This is just the sort of winter salad I love to cook. A base of hearty spiced lentils, layered with charred roasted vegetables, scented with garlic and topped with salty feta and crunchy cashews. This combination of flavours and textures makes for a winning mid-week meal for me.
Harissa Lentils with Roasted Vegetables & Feta
- 140 g lentils I used dark speckled
- 120 g cherry tomatoes
- 1 aubergine medium
- 1 courgette medium
- 1 red onion medium
- 1 red pepper medium
- 2-3 tsp rose harissa I used Belazu
- 30 g raw cashews
- 2 cloves garlic do not peel
- 100 g fresh spinach washed and left slightly damp
- juice of 1/2 lemon
- 2 tsp pomegranate molasses
- Olive oil
- 90 g feta cheese crumble, made from vegetable rennet
- a handful of parsley & mint roughly chopped
- Preheat the oven to 200C fan/gas 7.
- Place the cashews on a baking tray and roast in the oven for 3-5 minutes or until golden. Set to one side.

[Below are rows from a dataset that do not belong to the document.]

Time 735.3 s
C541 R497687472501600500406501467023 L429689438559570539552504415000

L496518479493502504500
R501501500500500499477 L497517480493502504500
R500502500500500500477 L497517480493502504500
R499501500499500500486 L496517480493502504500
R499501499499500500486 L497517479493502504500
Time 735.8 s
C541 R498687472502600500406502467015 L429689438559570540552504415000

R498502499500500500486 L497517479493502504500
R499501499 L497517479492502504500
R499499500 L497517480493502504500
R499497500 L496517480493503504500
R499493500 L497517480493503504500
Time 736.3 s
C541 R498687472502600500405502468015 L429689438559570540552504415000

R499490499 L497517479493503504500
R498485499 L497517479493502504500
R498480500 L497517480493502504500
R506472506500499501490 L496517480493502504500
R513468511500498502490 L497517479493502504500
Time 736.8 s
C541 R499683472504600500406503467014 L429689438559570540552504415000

- Rinse the lentils in cold water. Place in a saucepan and cook according to the packets instructions. Drain and set to one side.
- Cut the courgette and aubergine into batons. Peel and cut the onion into wedges and the pepper into large dice.
- Place the onion, pepper, aubergine, garlic cloves and courgette onto a baking tray, season and drizzle with a little olive oil and cook for 20 minutes or until nicely roasted.
- Heat a frying pan with a drizzle of oil, add the spinach. Stir and place a lid on the pan for a couple of minutes to wilt. add the lentils to heat through. Now add the cherry tomatoes, harissa, lemon juice and pomegranate molasses. Continue to cook for 2-3 minutes, check the seasoning. You may also need to add a little more oil.
- Remove the vegetables from the oven. Peel away the skin from the garlic cloves and mash with a fork. Stir it through the vegetables.
- Place the lentils on a large plate. Tip the vegetables on the top and fold through the lentils. Sprinkle on the cashews, feta, mint and parsley. Serve
- This dish is also fantastic served with lots of smaller mezze type dishes or just with flat bread.
- If you’re pushed for time, you can buy cooked lentils. For this recipe you’ll need 280g.
- If you prefer a vegan version, switch the feta for a tahini sauce; mix 1 1/2 Tbls tahini in a bowl, add a good squeeze of lemon juice and 1-2 Tbls boiling water, stir to form a smooth sauce. Drizzle on the finished dish.